A perl script has been included which converts data from mapview format (MAQ alignment results) to BED format.

Usage:  mapviewToBed.pl <MIN QUAL> <MAX_HITS> <FILE>
        MIN_QUAL        = Exclude alignments with <= this mapping quality score.
        MAX_HITS        = Exclude alignments with > this number of hits.
        FILE            = Mapview file to convert.

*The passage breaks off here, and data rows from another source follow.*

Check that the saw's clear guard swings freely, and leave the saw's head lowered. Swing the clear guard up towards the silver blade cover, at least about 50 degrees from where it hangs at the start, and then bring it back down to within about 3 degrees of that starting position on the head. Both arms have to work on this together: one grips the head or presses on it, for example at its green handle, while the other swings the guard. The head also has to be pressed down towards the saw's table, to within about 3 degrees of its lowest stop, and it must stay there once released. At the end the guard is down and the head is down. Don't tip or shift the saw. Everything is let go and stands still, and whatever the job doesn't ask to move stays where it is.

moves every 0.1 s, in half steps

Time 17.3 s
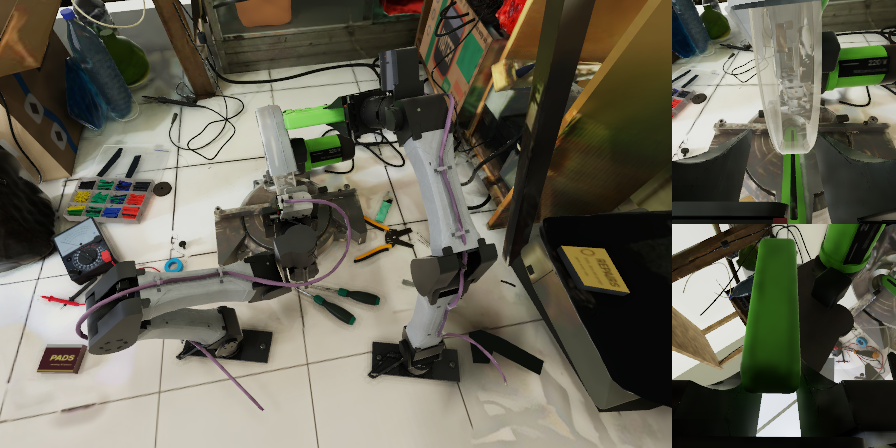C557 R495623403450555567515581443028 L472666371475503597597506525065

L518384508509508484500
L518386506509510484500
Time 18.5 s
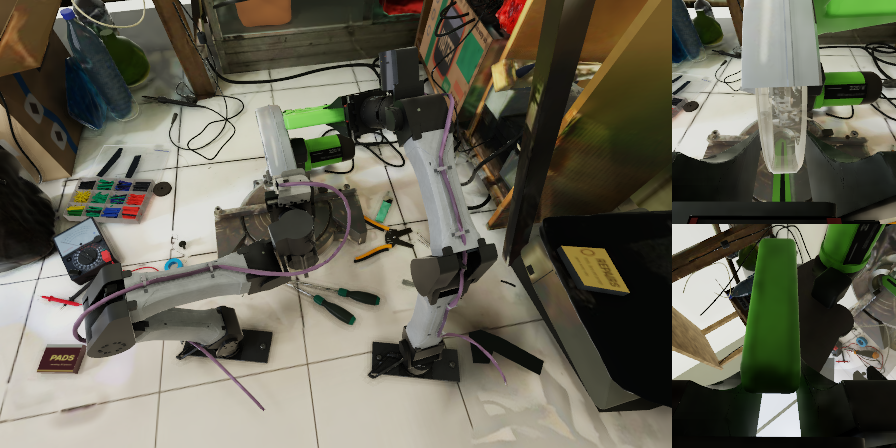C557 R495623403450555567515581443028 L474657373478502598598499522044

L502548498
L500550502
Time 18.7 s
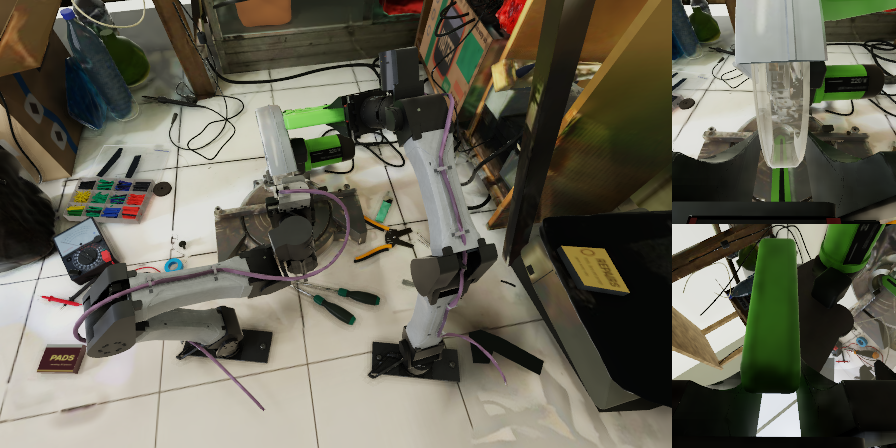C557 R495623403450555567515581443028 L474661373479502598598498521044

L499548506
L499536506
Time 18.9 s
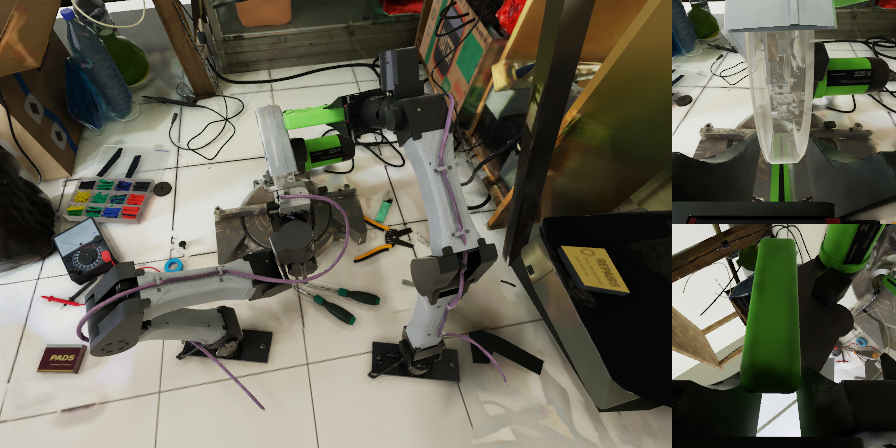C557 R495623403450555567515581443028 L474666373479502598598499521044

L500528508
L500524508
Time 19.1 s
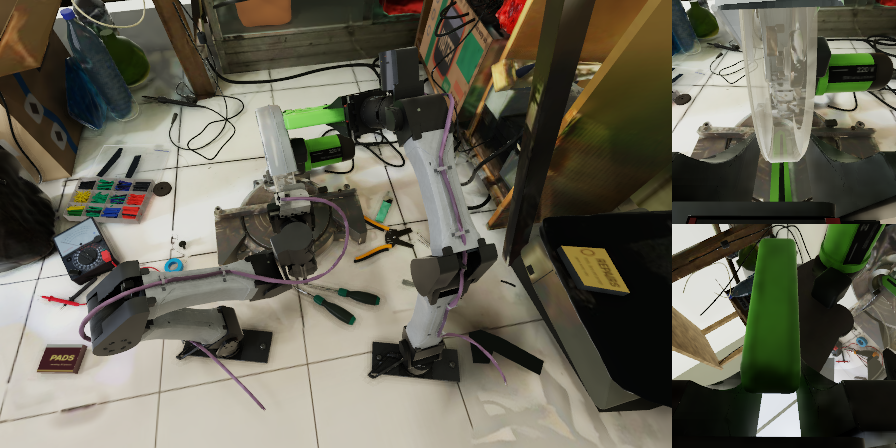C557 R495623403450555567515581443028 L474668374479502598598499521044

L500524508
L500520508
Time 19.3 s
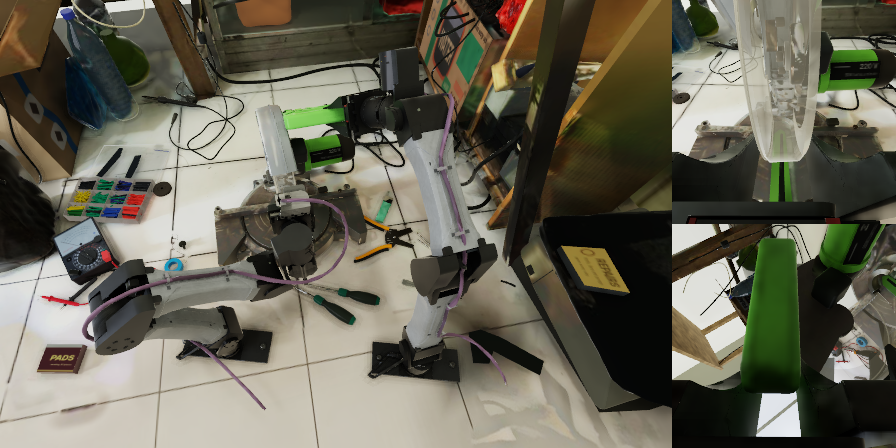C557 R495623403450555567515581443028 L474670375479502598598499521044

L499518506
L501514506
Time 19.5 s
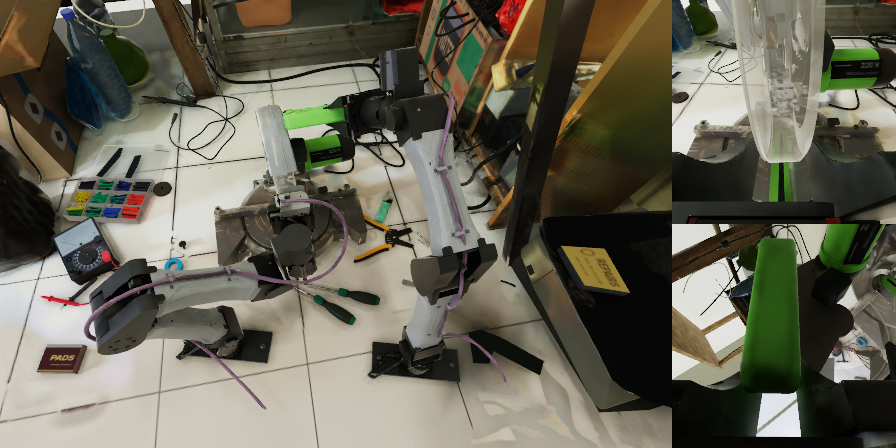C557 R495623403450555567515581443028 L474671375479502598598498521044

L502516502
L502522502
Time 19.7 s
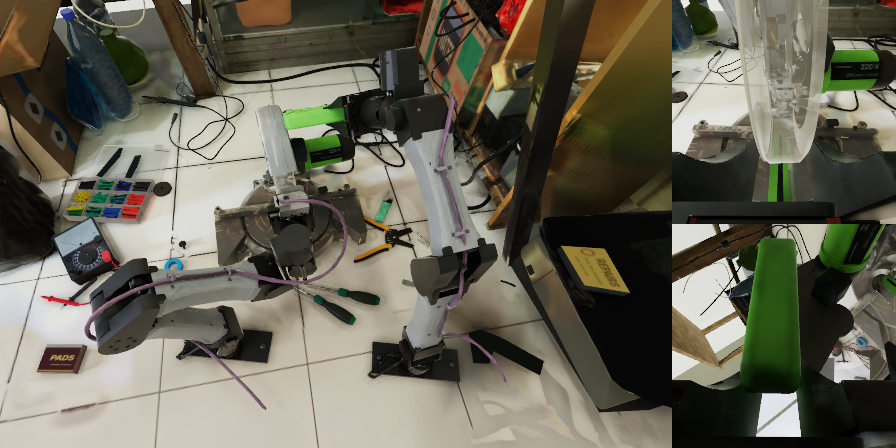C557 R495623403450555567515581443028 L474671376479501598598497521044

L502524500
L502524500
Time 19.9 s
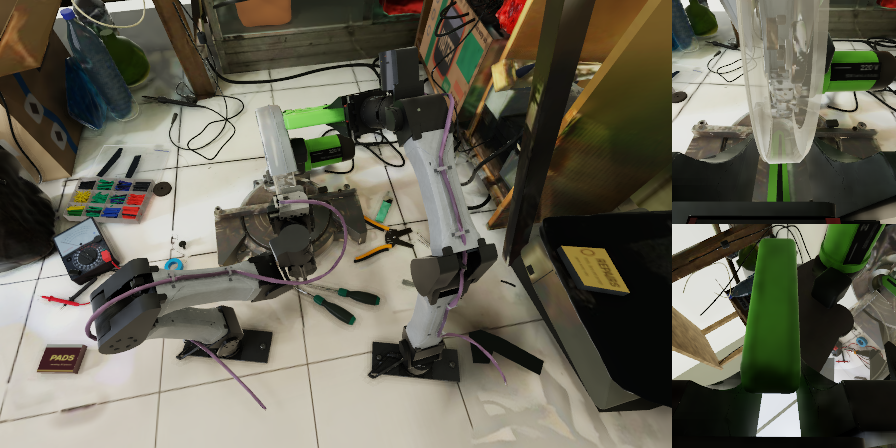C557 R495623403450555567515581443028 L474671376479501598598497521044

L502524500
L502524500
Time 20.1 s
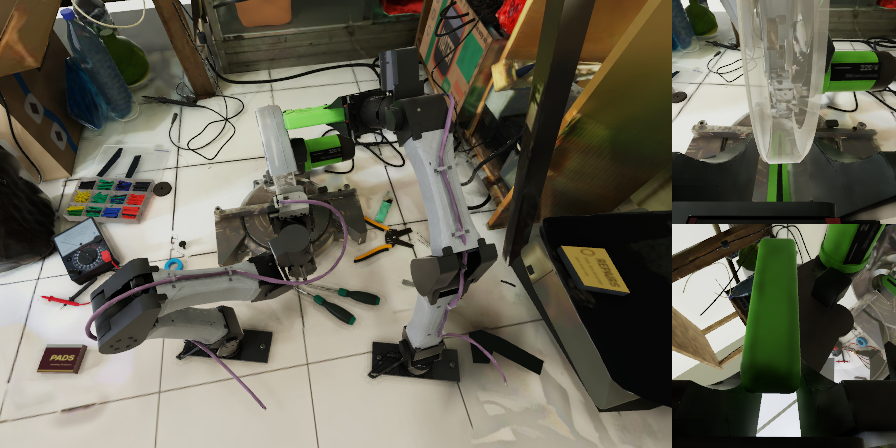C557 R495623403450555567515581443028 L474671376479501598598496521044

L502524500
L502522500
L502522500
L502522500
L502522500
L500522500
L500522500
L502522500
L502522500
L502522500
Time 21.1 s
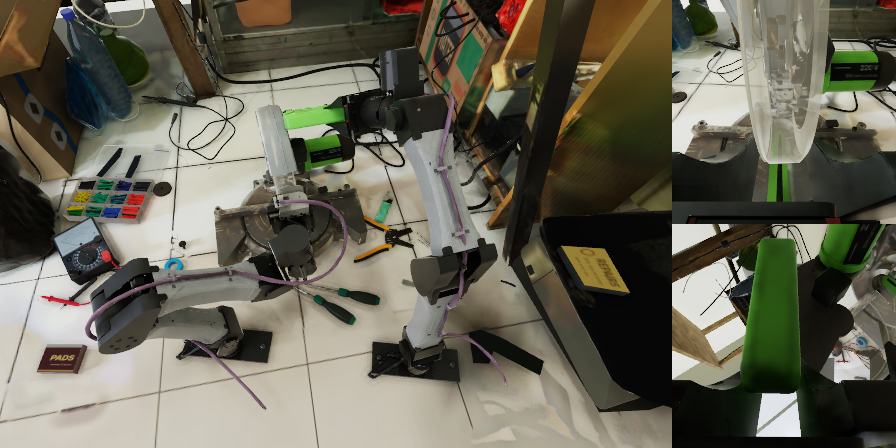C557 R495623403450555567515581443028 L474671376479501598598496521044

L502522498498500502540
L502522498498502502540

Example: perl mapviewToBed.pl 0 2 sequence.mapview
This takes as input sequence.mapview, only uses sequences aligning in fewer than 2 locations with 0 or 1 mismatches, and only sequences with an alignment score of 0 or better.

New Features

I will provide more detail for these shortly:

Estimated fragment length.

Background directory - This directory must contain a formatted .bff tracks which represents alignability across the genome. We will shortly upload the script to generate these tracks.
bff files for sequences of 20bp: Download
bff files for sequences of 35bp: Download

Ploidy directory - This directory must contain formatted .iff tracks which represent estimated ploidy information for the cell line of interest. Again, we will shortly provide the script to generate these tracks.
iff files using 10kb windowing for GM12878: Download
iff files using 10kb windowing for K562: Download
iff files using 10kb windowing for HelaS3: Download
iff files using 10kb windowing for HepG2: Download

To generate ploidy tracks, a series of wiggle files representing ploidy information for each chromsome should be converted into our iff format using iffBuilder. Each position should be a relative ploidy level (a normal cell line would have a 1 in each position). Ploidy level should be < 65.535.

Usage: iffBuilder chr1.wig
Example wig input:
fixedStep chrom=chr22 start=14430371 step=1
0.0032
0.0032
0.0032
0.0032
0.0032

Troubleshooting

A likely cause for errors is an "OutOfMemory" exception. To increase the available memory to the java virtual machine, edit 'bin/fseq' file and change the JAVA_OPTS property to increase the heap size.